La semaine dernière, le Préfet nous a fait savoir qu'il refusait de valider cette convention en l'état, ne voulant pas, au nom des orientations gouvernementales, créer de nouvelles places spécifiques pour les demandeurs d'asile. Nous regrettons sincèrement ce changement de pied.
Tout comme nous regrettons que les réponses faites par Luc Chatel au nom du gouvernement devant l'assemblée nationale au Député Philippe Tourtelier il y a quelques semaines ne soient en rien suivi d'effets.

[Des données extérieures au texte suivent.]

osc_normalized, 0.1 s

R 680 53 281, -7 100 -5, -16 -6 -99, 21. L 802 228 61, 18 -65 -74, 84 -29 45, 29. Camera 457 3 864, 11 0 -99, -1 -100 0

C'est un euphémisme.


Nous continuons néanmoins  à rechercher activement des solutions pour consolider et augmenter les places créées et je prends l'engagement que les personnes actuellement hébergées dans les appartements de la Ville de Rennes mis à disposition y resteront  tant qu'elles n'auront pas été hébergées en CADA. Nous sommes déterminés,  comme nous l'avons été d'ailleurs pour soutenir l'ouverture de l'Abri et du foyer de la rue Monsieur Vincent, dont les travaux d'extension vont démarrer prochainement.


Par ailleurs, nous créons dans les services municipaux un poste dédié à l'accompagnement des personnes primo-arrivantes en matière d'accès au droit pour apporter un appui juridique aux personnes qui se voient refuser l'application de la loi. Nous voulons ainsi contribuer à un accueil digne dans un attachement permanent au respect des personnes et aux valeurs républicaines.